I am sorry for reviving this one, but doesn't anyone have another solution?

Exactly the same reasoning as ELMO Shortlist 2013 N3

anybody who has another solution?

Another way:Assume that N is a integer we want of this form. The base case 1 obviously works. Let ${x_1}>{x_2}>{x_3}$ be the largest powers of 3,4,7 less than $N-3$ in some order.

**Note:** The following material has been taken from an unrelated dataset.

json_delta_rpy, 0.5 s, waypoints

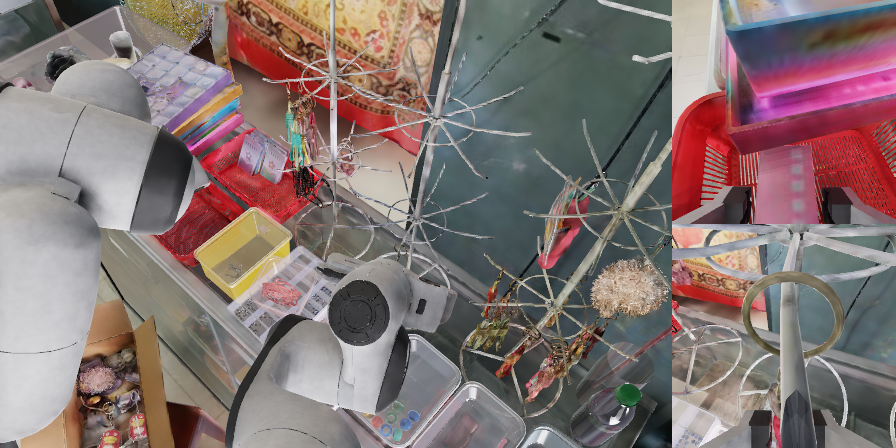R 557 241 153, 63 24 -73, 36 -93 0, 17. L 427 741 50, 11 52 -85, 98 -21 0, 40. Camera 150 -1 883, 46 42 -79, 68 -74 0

If one of the inequalities of the form 3≤$N-({x_1}+....+{x_k})<{x_k}+3$ (1≤k≤3) Is true then we will be done,since we can subtract ${x_1},{x_2},....,{x_k}$ from n to get $N'$ and then apply the inductive hypothesis,the construction for $N'$ cannot use any of the (${x_1},{x_2},....,{x_k}$) since $N'-3<{x_k}$ Also $N-3>{x_1}$ And this is true since ${x_1}+{x_2}+2{x_3}$$\ge(N-3)*(\frac{1}{3}+$$\frac{1}{4}+$$\frac{1}{7}+$$\frac{1}{7}$)$>N'-3$ So ${a_0}=N-3$ and ${a_i}={x_i}$ for 1≤i≤3 Hence proved.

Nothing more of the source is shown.